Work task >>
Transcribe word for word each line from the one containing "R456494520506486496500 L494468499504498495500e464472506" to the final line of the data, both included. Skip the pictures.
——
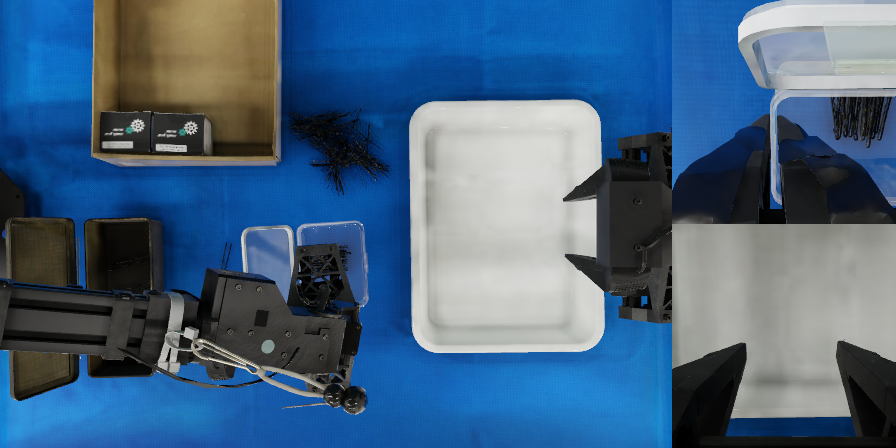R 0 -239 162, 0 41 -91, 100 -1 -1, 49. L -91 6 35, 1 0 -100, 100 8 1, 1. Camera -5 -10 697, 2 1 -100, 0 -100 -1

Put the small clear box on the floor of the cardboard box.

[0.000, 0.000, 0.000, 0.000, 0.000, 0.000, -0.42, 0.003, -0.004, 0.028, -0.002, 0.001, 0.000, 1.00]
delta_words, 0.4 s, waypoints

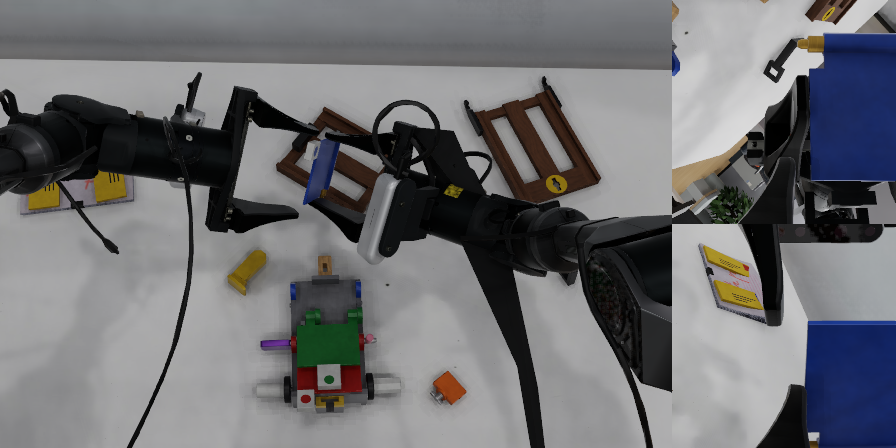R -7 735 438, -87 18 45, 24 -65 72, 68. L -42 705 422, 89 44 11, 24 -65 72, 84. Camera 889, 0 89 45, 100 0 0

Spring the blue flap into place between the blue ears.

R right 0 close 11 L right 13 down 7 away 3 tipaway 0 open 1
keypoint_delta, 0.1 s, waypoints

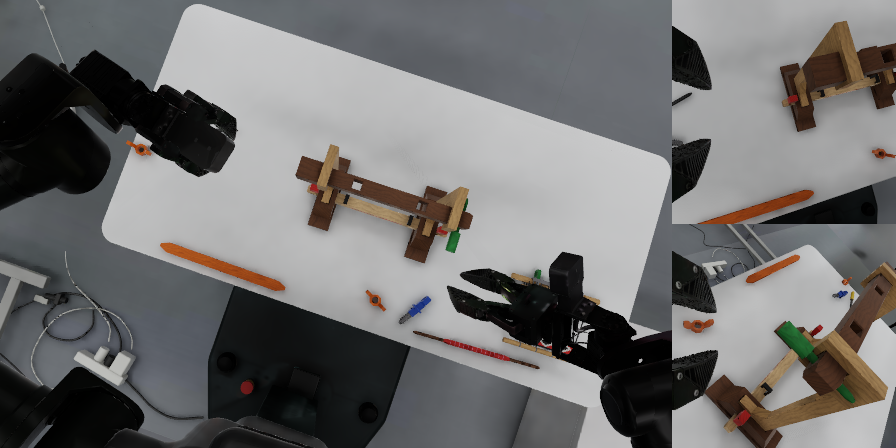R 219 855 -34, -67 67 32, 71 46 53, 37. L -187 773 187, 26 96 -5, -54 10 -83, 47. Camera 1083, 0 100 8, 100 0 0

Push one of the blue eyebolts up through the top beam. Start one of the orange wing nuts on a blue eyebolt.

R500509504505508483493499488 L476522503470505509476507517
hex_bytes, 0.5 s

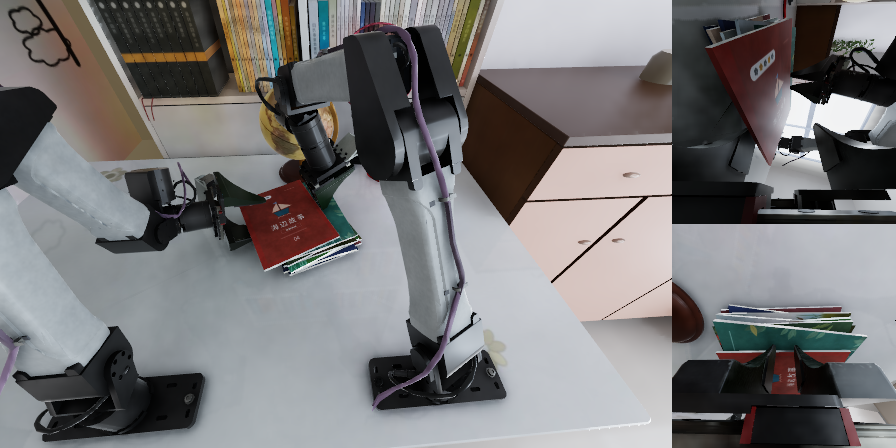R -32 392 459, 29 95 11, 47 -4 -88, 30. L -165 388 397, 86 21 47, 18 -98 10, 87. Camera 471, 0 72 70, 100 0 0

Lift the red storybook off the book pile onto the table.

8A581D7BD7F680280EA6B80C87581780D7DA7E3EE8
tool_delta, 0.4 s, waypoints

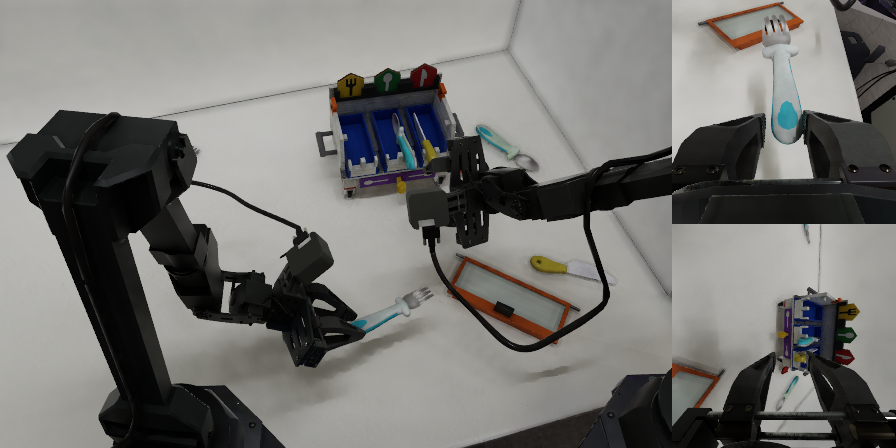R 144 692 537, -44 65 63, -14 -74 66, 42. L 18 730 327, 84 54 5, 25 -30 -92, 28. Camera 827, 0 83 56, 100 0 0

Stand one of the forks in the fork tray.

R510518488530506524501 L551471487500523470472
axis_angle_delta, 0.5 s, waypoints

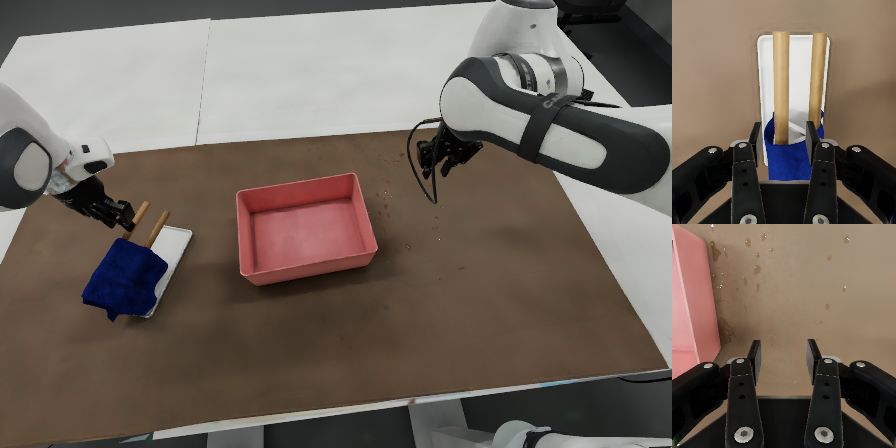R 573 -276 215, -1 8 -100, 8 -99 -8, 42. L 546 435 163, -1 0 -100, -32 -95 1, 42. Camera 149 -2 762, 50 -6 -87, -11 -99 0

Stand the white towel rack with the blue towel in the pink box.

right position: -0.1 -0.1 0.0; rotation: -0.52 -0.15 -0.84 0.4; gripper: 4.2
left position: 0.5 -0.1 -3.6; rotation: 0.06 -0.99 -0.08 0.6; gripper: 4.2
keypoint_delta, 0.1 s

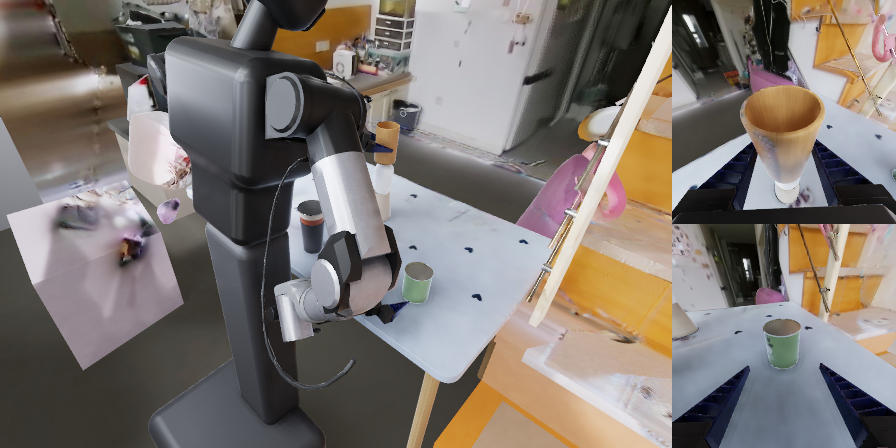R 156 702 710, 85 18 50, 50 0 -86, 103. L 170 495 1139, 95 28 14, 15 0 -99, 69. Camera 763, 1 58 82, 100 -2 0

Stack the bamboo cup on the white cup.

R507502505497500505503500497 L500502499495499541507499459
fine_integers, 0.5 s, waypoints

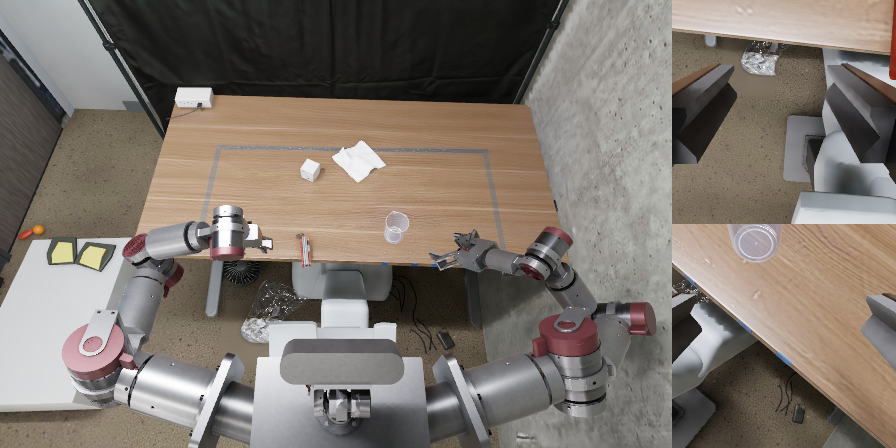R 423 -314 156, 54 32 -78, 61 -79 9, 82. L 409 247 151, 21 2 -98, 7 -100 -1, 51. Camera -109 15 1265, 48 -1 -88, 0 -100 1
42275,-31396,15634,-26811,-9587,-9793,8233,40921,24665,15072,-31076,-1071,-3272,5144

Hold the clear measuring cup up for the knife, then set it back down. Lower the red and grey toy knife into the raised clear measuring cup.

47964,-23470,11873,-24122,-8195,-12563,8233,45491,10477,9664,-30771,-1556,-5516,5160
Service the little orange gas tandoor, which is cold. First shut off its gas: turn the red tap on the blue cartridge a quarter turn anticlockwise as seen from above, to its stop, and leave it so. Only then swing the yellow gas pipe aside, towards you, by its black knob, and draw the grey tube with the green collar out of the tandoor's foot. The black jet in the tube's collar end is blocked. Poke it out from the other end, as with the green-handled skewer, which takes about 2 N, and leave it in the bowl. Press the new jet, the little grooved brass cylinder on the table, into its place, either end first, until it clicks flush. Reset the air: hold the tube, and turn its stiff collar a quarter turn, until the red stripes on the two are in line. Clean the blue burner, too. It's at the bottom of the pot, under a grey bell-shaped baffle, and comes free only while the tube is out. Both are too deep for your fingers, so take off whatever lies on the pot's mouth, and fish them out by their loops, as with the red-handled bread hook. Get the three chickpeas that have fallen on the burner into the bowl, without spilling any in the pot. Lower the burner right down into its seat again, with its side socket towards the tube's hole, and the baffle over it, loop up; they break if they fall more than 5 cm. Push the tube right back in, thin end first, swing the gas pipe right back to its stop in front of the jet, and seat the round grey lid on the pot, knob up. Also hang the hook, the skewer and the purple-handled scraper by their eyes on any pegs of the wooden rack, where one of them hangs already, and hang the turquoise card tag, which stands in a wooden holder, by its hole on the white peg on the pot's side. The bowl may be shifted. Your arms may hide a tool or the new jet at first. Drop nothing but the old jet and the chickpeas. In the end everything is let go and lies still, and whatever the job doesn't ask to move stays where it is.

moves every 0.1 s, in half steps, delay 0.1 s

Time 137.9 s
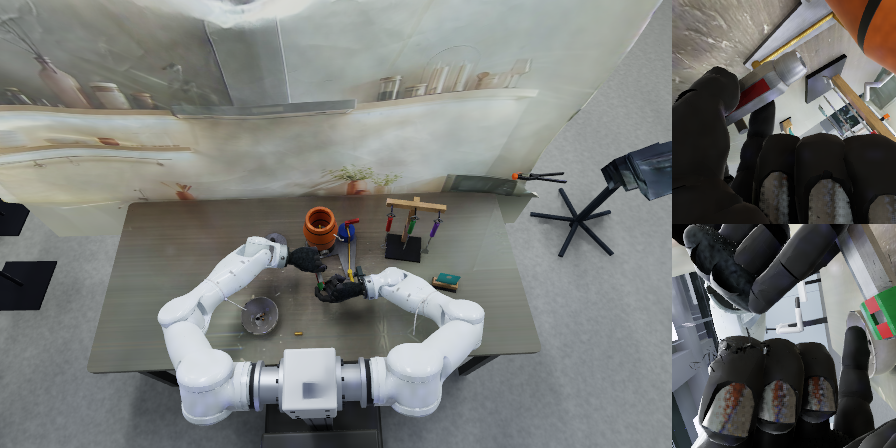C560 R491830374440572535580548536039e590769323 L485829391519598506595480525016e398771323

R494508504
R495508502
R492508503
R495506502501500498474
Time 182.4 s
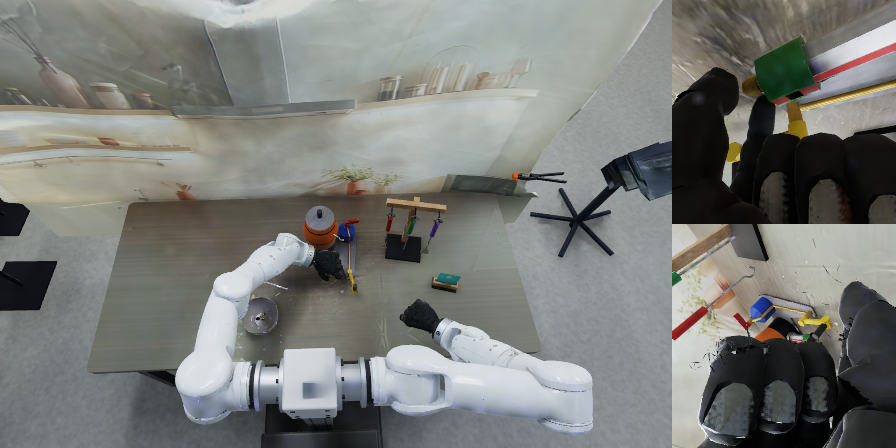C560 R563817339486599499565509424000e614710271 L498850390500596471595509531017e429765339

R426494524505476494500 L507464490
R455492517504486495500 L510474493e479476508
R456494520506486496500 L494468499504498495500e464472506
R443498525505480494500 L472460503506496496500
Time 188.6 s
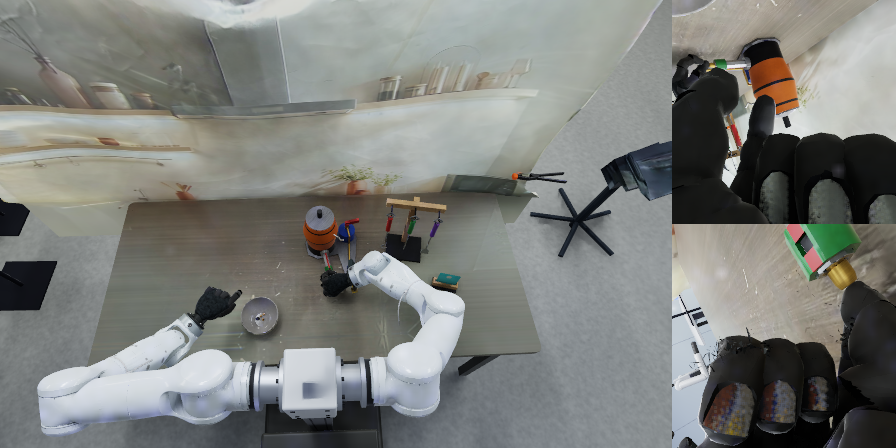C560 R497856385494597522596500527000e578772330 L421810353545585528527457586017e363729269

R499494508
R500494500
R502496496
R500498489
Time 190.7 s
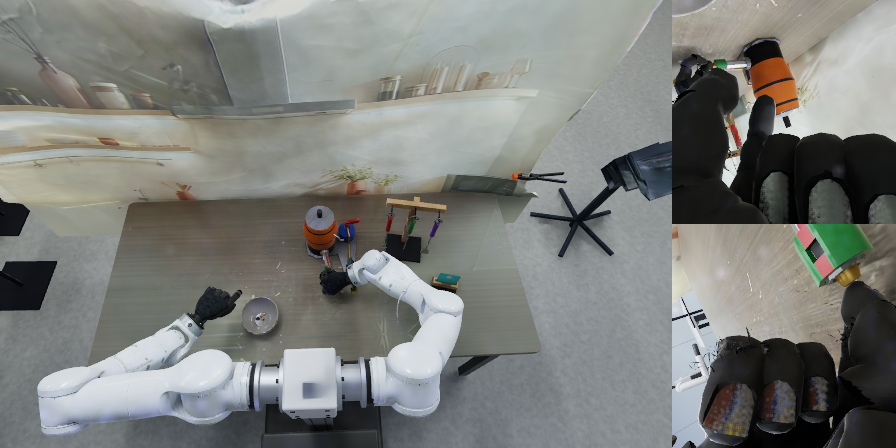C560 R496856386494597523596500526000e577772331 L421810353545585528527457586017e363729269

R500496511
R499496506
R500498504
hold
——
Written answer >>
R456494520506486496500 L494468499504498495500e464472506
R443498525505480494500 L472460503506496496500
Time 188.6 s
C560 R497856385494597522596500527000e578772330 L421810353545585528527457586017e363729269

R499494508
R500494500
R502496496
R500498489
Time 190.7 s
C560 R496856386494597523596500526000e577772331 L421810353545585528527457586017e363729269

R500496511
R499496506
R500498504
hold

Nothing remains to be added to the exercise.